By Lee Strubinger
Following the massive, months-long protest against the Dakota Access Pipeline in North Dakota, lawmakers in South Dakota enacted laws curtailing protests in that state. The legislation is in anticipation of demonstrations against the Keystone XL pipeline.
Now that it’s in effect, the bill stiffens penalties for protesters, expressly restricts blocking highways, and allows the governor to establish temporary ‘safe zones’ where access is limited.
The law went into effect immediately after the governor’s signature because of an emergency clause included in the language. That language initially hampered progress of the bill as it worked through the legislature. State Democrats opposed it, and conservative Republicans viewed it as a power grab by the governor.

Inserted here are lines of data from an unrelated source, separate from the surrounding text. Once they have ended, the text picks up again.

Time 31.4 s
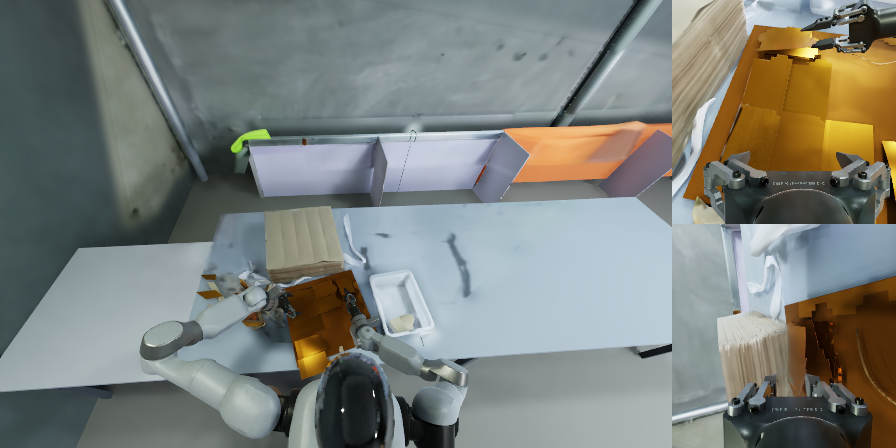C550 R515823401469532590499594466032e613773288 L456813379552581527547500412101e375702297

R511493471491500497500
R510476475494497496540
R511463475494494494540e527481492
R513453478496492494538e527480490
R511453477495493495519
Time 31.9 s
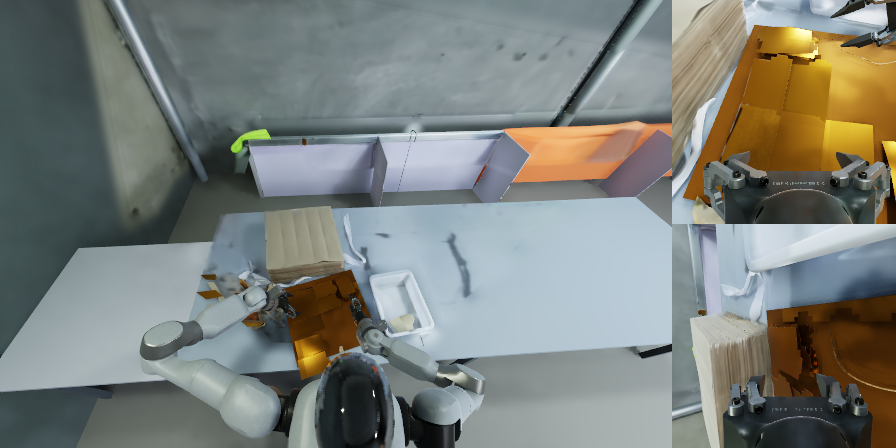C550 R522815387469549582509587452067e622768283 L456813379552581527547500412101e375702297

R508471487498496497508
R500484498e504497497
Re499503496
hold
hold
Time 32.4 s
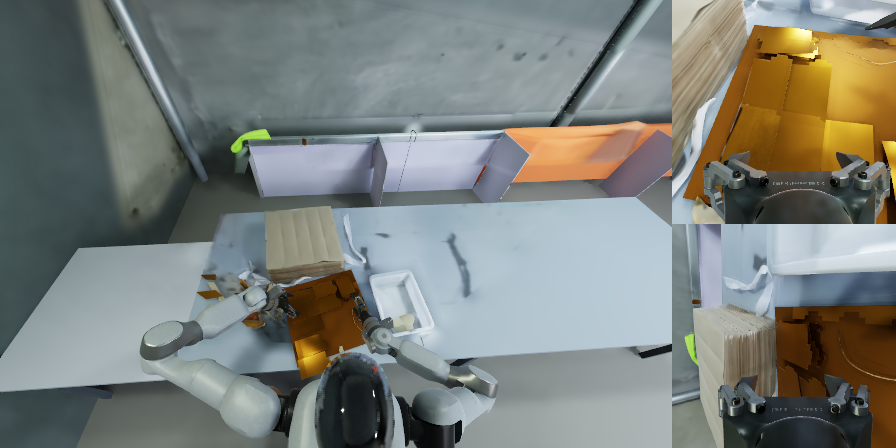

Some House Democrats, like Representative Dan Ahlers, changed their stance after public safety officials briefed them on potential actions against the Keystone XL pipeline.
“I talked to our local sheriff and collected a little more info and data and decided I wanted to hedge on the side of safety and continue to work,” Ahlers said. “Hopefully with this letter from the governor to the tribes, to get them together and meet, maybe we can mend a few fences there too.” Ahlers wouldn’t comment on what information he received.
Other Democrats didn’t budge. Representative Shawn Bordeaux represents portions of the Rosebud reservation.
“I think what we’re doing is sending a message to the tribes that we don’t care what they think,” he said.
South Dakota Governor Dennis Daugaard sent letters to all nine tribes in the state encouraging communication on how to handle looming pipeline protests.